December 2, 2016

NDAA to Reinstate GAO Task Order Jurisdiction

Holland & Knight Government Contracts Blog
Gregory R. Hallmark

It appears that, at long last, the Government Accountability Office (GAO) will have permanent jurisdiction over task and delivery orders exceeding certain thresholds.

The right of federal contractors to protest agencies' actions with respect to task and delivery order procurements has recently been in a maddening state of flux.  The Federal Acquisition Streamlining Act of 1994 (FASA) initially barred all protests of task and delivery orders under multiple-award contracts except in limited circumstances.  But Congress amended FASA in 2008 to provide, generally, that a task order procurement may be protested if the order is valued at $10 million or more and that such protests may only be brought at GAO.  Critically, Congress also put an expiration date on GAO's task order jurisdiction.  While Congress subsequently removed the expiration date for defense agency task order procurements, it did not do so for civilian agencies.  As a consequence, GAO's jurisdiction over civilian agency task orders expired on October 1, 2016.  Its jurisdiction over defense agency task orders remains in place. 
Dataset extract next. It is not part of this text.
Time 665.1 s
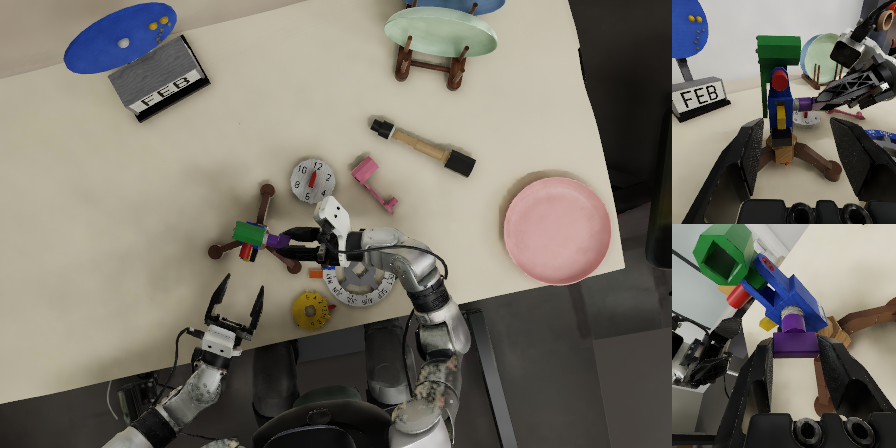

Meanwhile, competing versions of the 2017 National Defense Authorization Act (NDAA) legislation would either reinstate GAO's jurisdiction over civilian agency task orders (the House version) or eliminate it for all agency task orders (the Senate version). 

Events this week highlighted the significance of Congress's decision.  GAO issued two decisions dismissing protests, without reviewing their merits, due to the October 1 expiration of its civilian agency task order jurisdiction.  In Analytic Strategies LLC; Gemini Industries, Inc., B-413758.2, Nov. 28, 2016 and HP Enterprise Services, LLC, B-413382.2, Nov. 30, 2016, GAO held that even though the task orders were for services to be performed for the Department of Defense, they were civilian agency task orders for purposes of GAO's jurisdiction because they were issued by the General Services Administration under GSA's OASIS and ALLIANT multiple-award IDIQ contracts, respectively.  Because the protests were filed after September 30, 2016, GAO had no jurisdiction to hear them. 

That procurements are conducted as task orders rather than stand-alone contracts does not mean they are trivial; the Analytic Strategies decision notes that the task order in question was estimated to be worth up to $132 million. Indeed, this is precisely why Congress amended FASA in 2008 to allow for protests on task orders over $10 million.   

Just as GAO issued those decisions, word came that Congress appears set to restore GAO's task order jurisdiction permanently.  On Wednesday, November 30, 2016, the NDAA emerged from the conference committee appointed to reconcile the House and Senate versions.  A Conference Report that includes the text of the negotiated NDAA indicates that a compromise was reached that will permanently authorize protests of task orders at civilian agencies by repealing the "expiration date" provision.  While the Senate's earlier effort to eliminate protests for defense agency task order procurements was dropped, the compromise NDAA will increase the threshold to protest defense agency task orders from $10 million to $25 million.  (See § 835.)  The threshold to protest civilian agency task orders will remain $10 million. 

In sum, if this new version of the NDAA is enacted, contractors may once again protest task orders issued by either civilian or defense agencies at GAO—but only if the order is worth at least $10 million if issued by a civilian agency or at least $25 million if issued by a defense agency.